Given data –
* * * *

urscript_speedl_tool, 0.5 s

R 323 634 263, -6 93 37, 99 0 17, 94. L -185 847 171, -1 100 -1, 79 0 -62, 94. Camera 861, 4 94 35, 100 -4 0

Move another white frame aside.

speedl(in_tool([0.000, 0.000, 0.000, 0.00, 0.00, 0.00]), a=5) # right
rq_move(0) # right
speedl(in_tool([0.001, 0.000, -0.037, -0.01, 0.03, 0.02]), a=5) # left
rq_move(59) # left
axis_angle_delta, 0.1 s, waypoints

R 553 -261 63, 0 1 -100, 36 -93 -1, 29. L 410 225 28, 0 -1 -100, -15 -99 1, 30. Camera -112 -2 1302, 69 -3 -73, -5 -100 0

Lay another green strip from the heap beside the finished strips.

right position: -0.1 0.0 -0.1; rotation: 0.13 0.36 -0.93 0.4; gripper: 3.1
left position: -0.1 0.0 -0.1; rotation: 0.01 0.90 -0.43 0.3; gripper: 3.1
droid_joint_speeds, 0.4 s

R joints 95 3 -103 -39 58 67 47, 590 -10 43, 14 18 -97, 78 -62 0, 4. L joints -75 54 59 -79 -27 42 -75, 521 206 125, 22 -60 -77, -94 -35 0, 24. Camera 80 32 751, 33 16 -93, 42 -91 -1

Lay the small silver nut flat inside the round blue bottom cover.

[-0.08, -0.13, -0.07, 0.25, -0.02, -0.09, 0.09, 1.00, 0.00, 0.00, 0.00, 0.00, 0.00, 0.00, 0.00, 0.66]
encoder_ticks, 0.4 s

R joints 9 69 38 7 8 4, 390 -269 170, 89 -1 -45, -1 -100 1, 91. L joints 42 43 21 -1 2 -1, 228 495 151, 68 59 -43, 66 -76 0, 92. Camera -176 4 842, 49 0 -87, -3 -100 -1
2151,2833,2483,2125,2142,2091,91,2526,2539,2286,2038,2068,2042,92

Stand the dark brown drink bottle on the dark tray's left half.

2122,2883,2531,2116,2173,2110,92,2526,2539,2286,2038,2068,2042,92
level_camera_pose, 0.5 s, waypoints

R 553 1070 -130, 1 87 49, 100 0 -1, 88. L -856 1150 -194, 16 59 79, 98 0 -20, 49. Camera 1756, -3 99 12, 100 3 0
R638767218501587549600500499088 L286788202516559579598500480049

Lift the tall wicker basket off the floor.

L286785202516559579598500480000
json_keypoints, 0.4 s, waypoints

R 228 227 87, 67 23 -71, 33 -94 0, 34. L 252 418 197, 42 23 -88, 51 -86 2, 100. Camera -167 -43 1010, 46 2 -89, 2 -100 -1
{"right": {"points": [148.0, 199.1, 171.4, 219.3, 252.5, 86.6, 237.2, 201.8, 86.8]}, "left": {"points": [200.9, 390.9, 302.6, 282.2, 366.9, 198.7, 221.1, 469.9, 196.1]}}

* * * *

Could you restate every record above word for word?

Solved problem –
urscript_speedl_tool, 0.5 s

R 323 634 263, -6 93 37, 99 0 17, 94. L -185 847 171, -1 100 -1, 79 0 -62, 94. Camera 861, 4 94 35, 100 -4 0

Move another white frame aside.

speedl(in_tool([0.000, 0.000, 0.000, 0.00, 0.00, 0.00]), a=5) # right
rq_move(0) # right
speedl(in_tool([0.001, 0.000, -0.037, -0.01, 0.03, 0.02]), a=5) # left
rq_move(59) # left
axis_angle_delta, 0.1 s, waypoints

R 553 -261 63, 0 1 -100, 36 -93 -1, 29. L 410 225 28, 0 -1 -100, -15 -99 1, 30. Camera -112 -2 1302, 69 -3 -73, -5 -100 0

Lay another green strip from the heap beside the finished strips.

right position: -0.1 0.0 -0.1; rotation: 0.13 0.36 -0.93 0.4; gripper: 3.1
left position: -0.1 0.0 -0.1; rotation: 0.01 0.90 -0.43 0.3; gripper: 3.1
droid_joint_speeds, 0.4 s

R joints 95 3 -103 -39 58 67 47, 590 -10 43, 14 18 -97, 78 -62 0, 4. L joints -75 54 59 -79 -27 42 -75, 521 206 125, 22 -60 -77, -94 -35 0, 24. Camera 80 32 751, 33 16 -93, 42 -91 -1

Lay the small silver nut flat inside the round blue bottom cover.

[-0.08, -0.13, -0.07, 0.25, -0.02, -0.09, 0.09, 1.00, 0.00, 0.00, 0.00, 0.00, 0.00, 0.00, 0.00, 0.66]
encoder_ticks, 0.4 s

R joints 9 69 38 7 8 4, 390 -269 170, 89 -1 -45, -1 -100 1, 91. L joints 42 43 21 -1 2 -1, 228 495 151, 68 59 -43, 66 -76 0, 92. Camera -176 4 842, 49 0 -87, -3 -100 -1
2151,2833,2483,2125,2142,2091,91,2526,2539,2286,2038,2068,2042,92

Stand the dark brown drink bottle on the dark tray's left half.

2122,2883,2531,2116,2173,2110,92,2526,2539,2286,2038,2068,2042,92
level_camera_pose, 0.5 s, waypoints

R 553 1070 -130, 1 87 49, 100 0 -1, 88. L -856 1150 -194, 16 59 79, 98 0 -20, 49. Camera 1756, -3 99 12, 100 3 0
R638767218501587549600500499088 L286788202516559579598500480049

Lift the tall wicker basket off the floor.

L286785202516559579598500480000
json_keypoints, 0.4 s, waypoints

R 228 227 87, 67 23 -71, 33 -94 0, 34. L 252 418 197, 42 23 -88, 51 -86 2, 100. Camera -167 -43 1010, 46 2 -89, 2 -100 -1
{"right": {"points": [148.0, 199.1, 171.4, 219.3, 252.5, 86.6, 237.2, 201.8, 86.8]}, "left": {"points": [200.9, 390.9, 302.6, 282.2, 366.9, 198.7, 221.1, 469.9, 196.1]}}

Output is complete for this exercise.